Moving up the continuum

He sees the wide-reaching effects of poor mental health all around him. A friend once called him to suggest that he and their other friends pool their books and then borrow them from one another.

“I was like, ‘Did you just invent the library?’ And he's like, ‘Oh. Yeah.’ But that's the sort of cloudy thinking that happens when you're down at the bottom of the continuum.”

He says that once you begin to understand that your feelings are not who you are, you can work towards the “magic goal of un-fuck-with-able.”

“There are always going to be things that fuck with you. You can be upset or angry or sad about something – that’s human emotion. But that doesn’t mean you are sad or are upset. That’s exactly the distinction between feeling a feeling and being a state.”

 

The magic of meditation

Jimi says life right now is embarrassingly easy, with everything falling into place. He seems to talk to the right people at the right time, but it’s not magic. He puts it down to the aggregation of marginal gains – and a fast way to start accruing is through meditation.

“It’s basically compound interest. A lotto winner’s happiness level returns to the same [previous] level within six months. Staying happy takes unsexy, behind-the-scenes work, adding one per cent every day that adds up exponentially over time.

“What people are doing instead – distracting themselves with screens, alcohol, food, podcasts – means there’s little room for mind-clearing, happiness-building internal work.

 “Why do you think we have this cultural phenomenon of shower thoughts? It’s the only time that we're not doing anything, so we get insights. We come up with good ideas. Meditation is learning to give yourself that time. I remember being amazed at the tangible differences that it made very, very quickly to my life.”

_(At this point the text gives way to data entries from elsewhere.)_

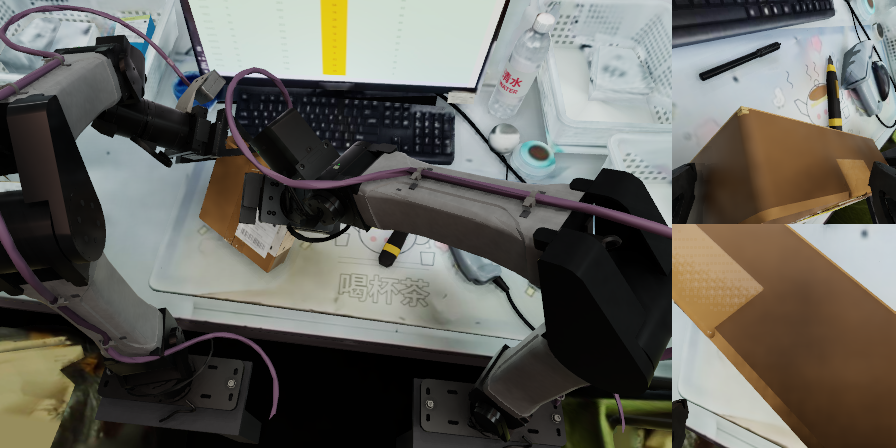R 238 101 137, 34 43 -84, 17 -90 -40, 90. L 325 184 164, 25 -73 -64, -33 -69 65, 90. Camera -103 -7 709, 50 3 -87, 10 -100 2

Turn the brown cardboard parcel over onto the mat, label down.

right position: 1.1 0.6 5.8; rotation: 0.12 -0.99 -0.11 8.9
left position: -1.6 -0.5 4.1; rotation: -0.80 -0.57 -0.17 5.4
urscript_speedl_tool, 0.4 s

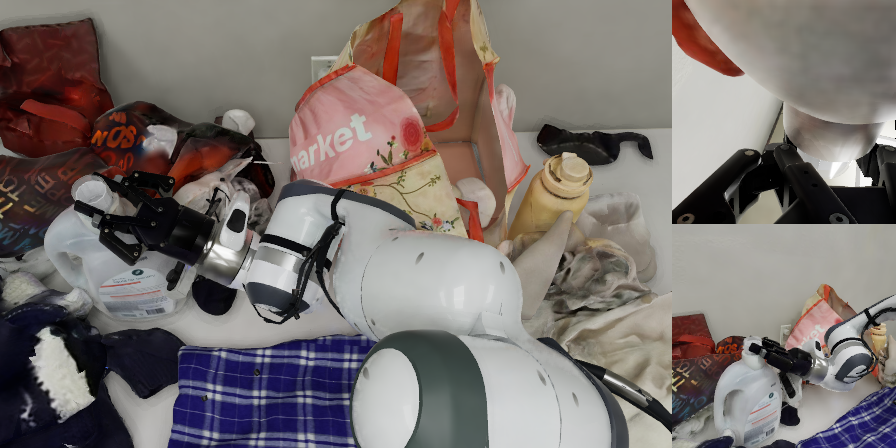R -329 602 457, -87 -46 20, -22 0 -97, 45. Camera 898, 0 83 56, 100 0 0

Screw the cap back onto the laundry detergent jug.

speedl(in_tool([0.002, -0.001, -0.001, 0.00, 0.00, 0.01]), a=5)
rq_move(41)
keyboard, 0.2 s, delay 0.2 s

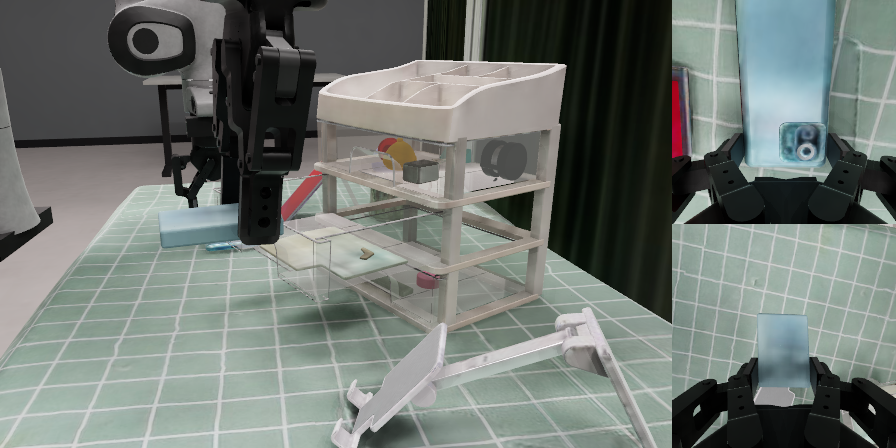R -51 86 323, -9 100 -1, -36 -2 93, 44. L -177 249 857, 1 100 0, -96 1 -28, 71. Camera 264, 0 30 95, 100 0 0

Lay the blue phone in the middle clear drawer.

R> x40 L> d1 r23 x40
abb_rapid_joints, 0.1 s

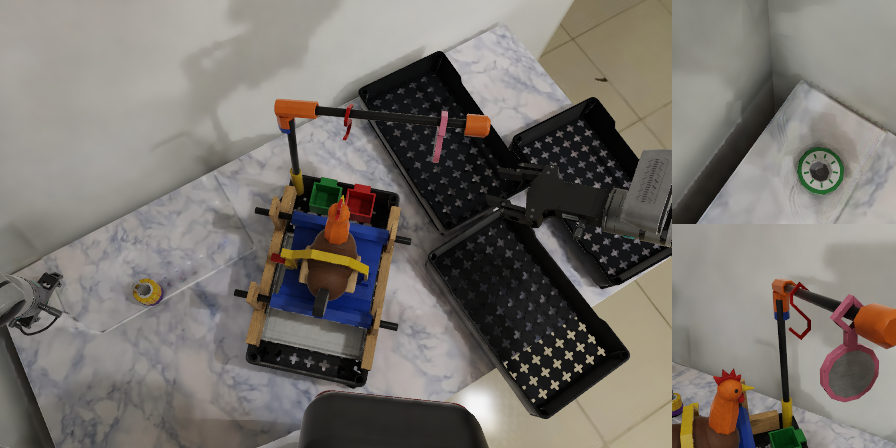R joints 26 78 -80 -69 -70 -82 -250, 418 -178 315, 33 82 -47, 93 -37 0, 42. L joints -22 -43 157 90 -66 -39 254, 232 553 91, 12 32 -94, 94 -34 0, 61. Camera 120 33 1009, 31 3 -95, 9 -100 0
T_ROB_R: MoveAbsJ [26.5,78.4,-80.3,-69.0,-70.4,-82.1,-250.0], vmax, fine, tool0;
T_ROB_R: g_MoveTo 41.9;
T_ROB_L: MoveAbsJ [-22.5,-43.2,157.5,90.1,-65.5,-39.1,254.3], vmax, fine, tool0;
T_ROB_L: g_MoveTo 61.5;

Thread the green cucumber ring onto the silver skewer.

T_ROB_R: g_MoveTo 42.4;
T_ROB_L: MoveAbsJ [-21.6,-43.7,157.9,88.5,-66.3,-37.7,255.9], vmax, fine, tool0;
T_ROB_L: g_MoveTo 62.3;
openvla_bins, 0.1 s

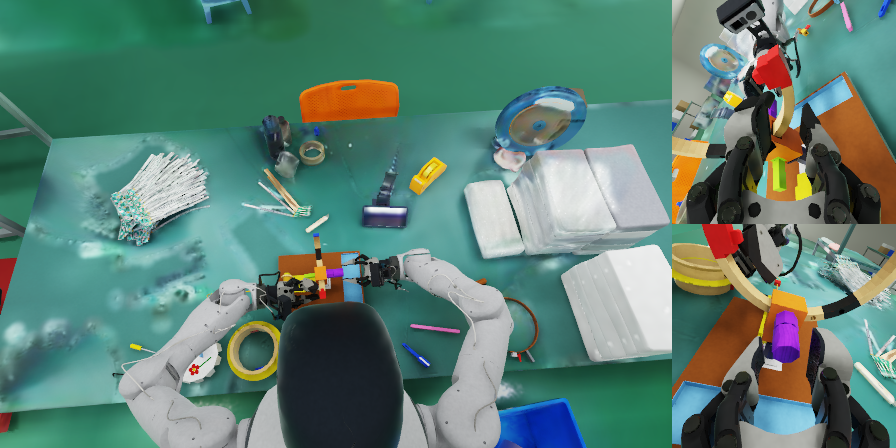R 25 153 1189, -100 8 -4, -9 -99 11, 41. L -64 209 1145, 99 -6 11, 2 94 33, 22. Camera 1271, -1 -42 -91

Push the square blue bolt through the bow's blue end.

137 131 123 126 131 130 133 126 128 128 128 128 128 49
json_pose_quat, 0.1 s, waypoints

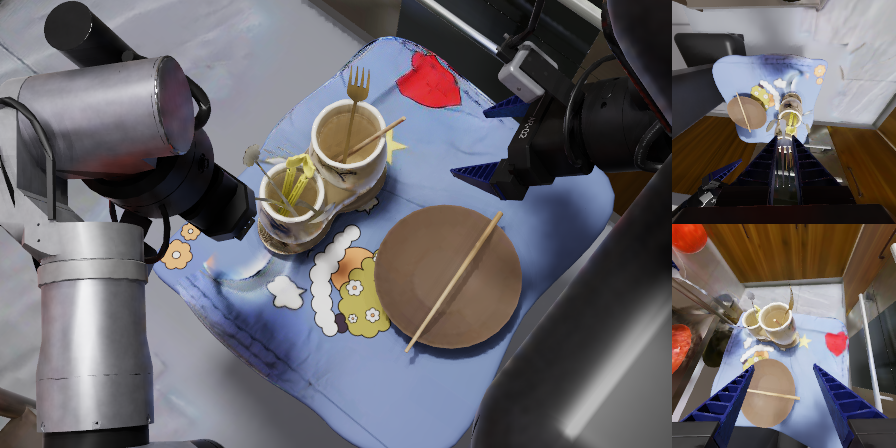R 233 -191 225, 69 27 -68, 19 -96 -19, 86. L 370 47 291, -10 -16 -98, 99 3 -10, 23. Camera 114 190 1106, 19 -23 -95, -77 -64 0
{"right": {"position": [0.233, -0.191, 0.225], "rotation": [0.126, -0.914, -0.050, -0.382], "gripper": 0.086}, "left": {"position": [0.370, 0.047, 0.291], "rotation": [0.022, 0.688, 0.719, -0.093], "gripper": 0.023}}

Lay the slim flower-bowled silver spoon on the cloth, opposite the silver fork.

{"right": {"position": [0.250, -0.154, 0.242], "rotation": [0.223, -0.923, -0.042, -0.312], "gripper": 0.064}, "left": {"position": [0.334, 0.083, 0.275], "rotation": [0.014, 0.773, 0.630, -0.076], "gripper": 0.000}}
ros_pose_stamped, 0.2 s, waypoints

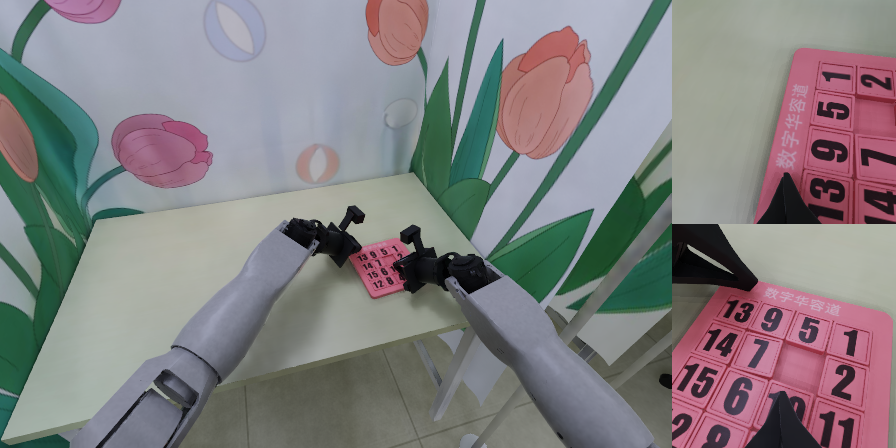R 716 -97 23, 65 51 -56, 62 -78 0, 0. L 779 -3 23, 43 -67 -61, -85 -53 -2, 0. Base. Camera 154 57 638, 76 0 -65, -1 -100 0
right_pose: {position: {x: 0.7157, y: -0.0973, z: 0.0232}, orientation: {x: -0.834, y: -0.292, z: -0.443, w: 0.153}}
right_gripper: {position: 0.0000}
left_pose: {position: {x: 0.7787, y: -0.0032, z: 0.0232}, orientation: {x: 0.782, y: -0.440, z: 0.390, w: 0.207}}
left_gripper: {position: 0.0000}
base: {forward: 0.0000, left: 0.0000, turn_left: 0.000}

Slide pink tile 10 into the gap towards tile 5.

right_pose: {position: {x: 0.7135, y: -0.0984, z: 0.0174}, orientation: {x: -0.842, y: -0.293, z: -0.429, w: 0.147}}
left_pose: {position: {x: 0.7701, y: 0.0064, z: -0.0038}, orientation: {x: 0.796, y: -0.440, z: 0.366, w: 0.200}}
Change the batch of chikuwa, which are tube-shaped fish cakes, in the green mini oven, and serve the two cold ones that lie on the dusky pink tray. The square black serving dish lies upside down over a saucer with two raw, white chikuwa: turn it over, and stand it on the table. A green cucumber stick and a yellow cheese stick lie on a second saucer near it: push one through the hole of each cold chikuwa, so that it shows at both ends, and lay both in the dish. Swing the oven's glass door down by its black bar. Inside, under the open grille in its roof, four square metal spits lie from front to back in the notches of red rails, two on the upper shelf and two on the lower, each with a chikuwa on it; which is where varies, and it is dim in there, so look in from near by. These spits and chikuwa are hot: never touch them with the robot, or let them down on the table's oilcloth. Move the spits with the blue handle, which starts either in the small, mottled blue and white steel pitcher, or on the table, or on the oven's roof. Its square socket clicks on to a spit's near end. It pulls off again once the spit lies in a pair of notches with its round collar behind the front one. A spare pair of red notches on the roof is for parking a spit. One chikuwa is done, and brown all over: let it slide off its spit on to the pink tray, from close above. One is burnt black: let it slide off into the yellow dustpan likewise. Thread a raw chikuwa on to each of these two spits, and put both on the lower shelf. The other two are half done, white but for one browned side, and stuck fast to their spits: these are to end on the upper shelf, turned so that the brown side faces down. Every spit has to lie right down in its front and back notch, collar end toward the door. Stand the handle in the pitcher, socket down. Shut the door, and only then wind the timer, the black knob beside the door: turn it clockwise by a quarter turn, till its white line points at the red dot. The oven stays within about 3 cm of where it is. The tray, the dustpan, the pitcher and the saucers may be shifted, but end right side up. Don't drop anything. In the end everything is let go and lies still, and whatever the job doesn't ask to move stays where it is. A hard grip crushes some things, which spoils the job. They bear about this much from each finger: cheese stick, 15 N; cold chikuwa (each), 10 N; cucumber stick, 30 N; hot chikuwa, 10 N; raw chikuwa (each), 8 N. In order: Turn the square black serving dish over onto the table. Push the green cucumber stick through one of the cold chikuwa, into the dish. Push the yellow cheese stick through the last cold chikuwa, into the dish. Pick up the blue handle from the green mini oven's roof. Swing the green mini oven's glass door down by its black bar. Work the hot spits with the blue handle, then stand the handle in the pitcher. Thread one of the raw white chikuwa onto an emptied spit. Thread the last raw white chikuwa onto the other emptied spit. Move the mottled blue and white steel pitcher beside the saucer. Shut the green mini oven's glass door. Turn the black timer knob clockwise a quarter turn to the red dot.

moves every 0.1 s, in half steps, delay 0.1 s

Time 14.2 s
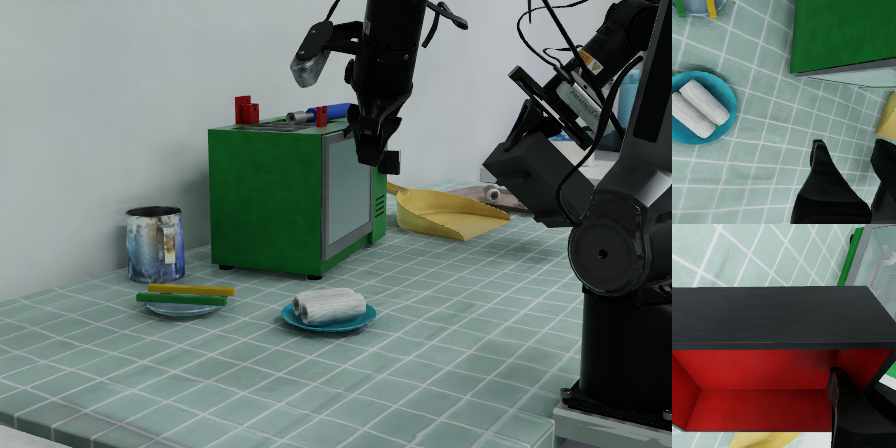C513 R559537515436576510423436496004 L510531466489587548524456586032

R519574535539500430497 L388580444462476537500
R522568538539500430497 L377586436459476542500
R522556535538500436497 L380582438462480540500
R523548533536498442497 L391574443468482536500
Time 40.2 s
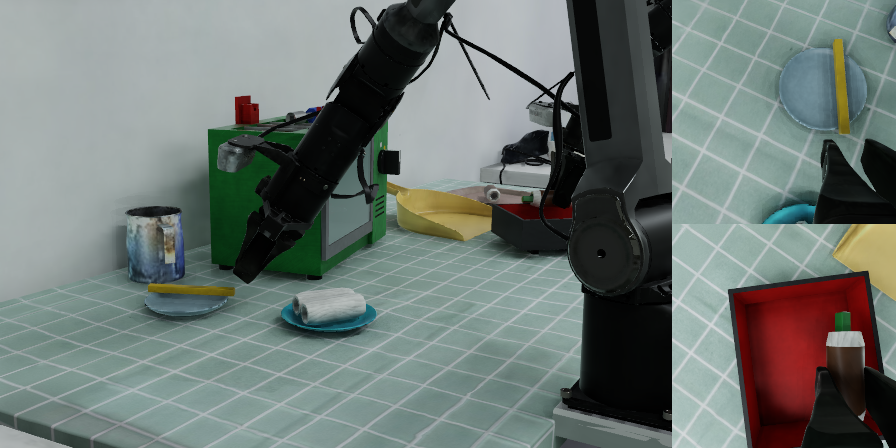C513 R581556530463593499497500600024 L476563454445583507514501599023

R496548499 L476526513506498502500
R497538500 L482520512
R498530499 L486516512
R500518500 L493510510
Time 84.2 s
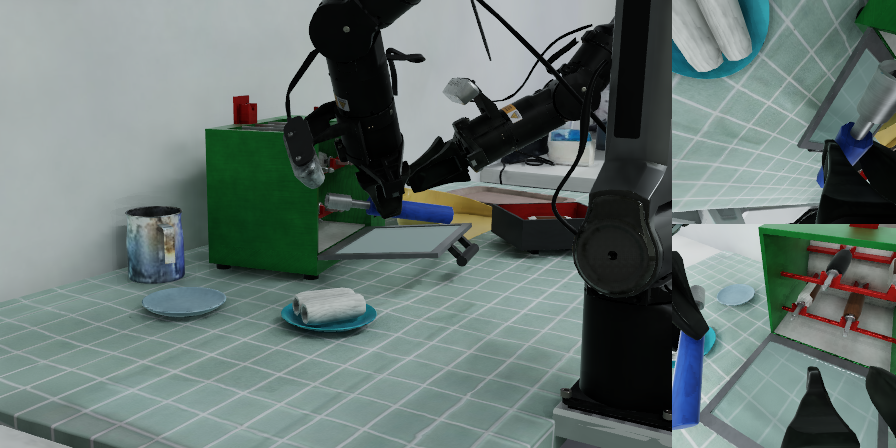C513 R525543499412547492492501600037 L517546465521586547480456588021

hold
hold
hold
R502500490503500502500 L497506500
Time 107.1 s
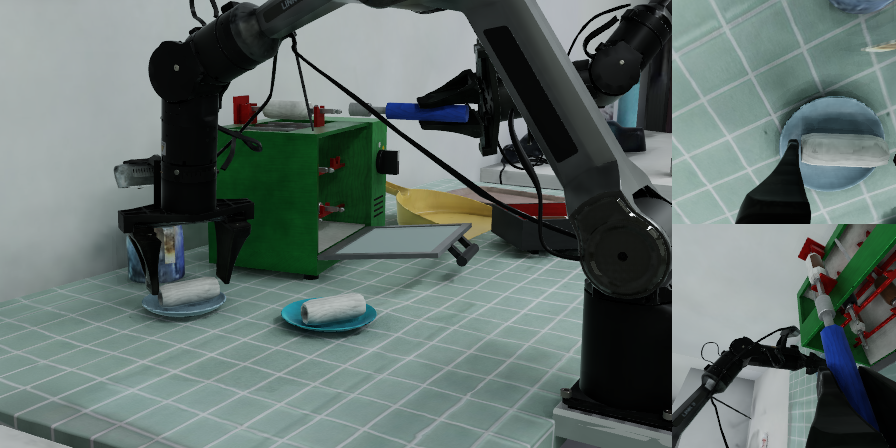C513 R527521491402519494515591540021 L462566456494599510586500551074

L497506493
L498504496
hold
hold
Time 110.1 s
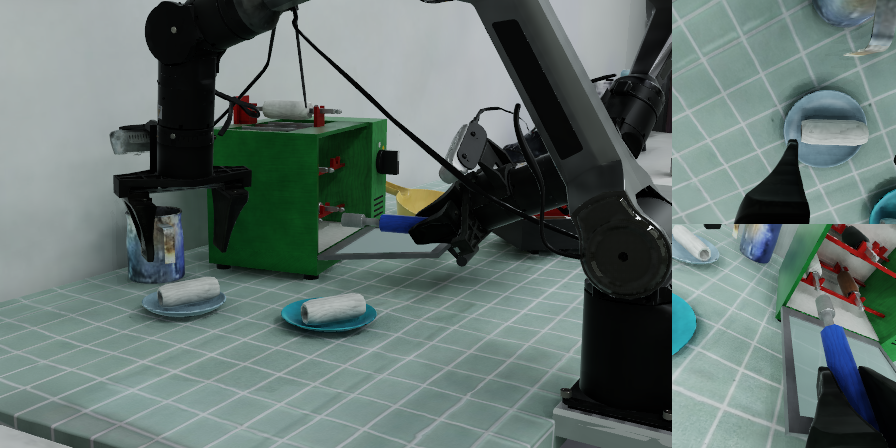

Jimi and his wife live in Mexico. They went for the warm weather and stayed for the incredible lifestyle in a small town called Puerto Escondido.

“It's probably the biggest beach break in the world. It's a crazy amazing little spot. The food is great. The weather is between 22 and 32 degrees all day every day for the entire year.”

The move there is permanent – Jimmy and his wife bought a section and are building a home at prices low enough to make Kiwis spit out their smashed avo.

 

No liquid courage needed

So why doesn’t Jimi drink? He just never has. He’s been “doing dumb shit” since he was a kid, all without the help of booze. Talking to girls at parties and backflipping off a roof turned into the equally zany, if not more organised New Zealand Urban Golf Championships and Waiheke Island Summer Olympics.

That mad-cap enthusiasm was what kept him away from alcohol. He thought alcohol was disgusting and didn’t get the peer pressure that others did to drink it anyway.

“I was doing the crazy stuff, so I didn't get the peer pressure to consume. I ended up running and owning bars for 10 years because I liked alcohol as a social lubricant for my friends. I wanted to do dumb shit and my friends wouldn't without alcohol.”

Now, Jimi thinks alcohol is one of the worst things to ever happen to human society and sees its widespread use as a symptom of a wider issue – unhappiness.

“Friday drinks are a massive thing because our jobs suck. So, at the end of the week, it’s, ‘Fuck I need a drink – or actually twelve’,” says Jimi.  

He sees the COVID-19 lockdowns as a good thing – perhaps a catalyst for people to find their way up the continuum and away from their reliance on alcohol. It stripped away some of the baggage, leaving just what was important.

“I'm optimistic and hoping that more people have understood the fragility and the value of their mental fitness. I’m hoping people will now prioritise it and put more things in place to protect it.”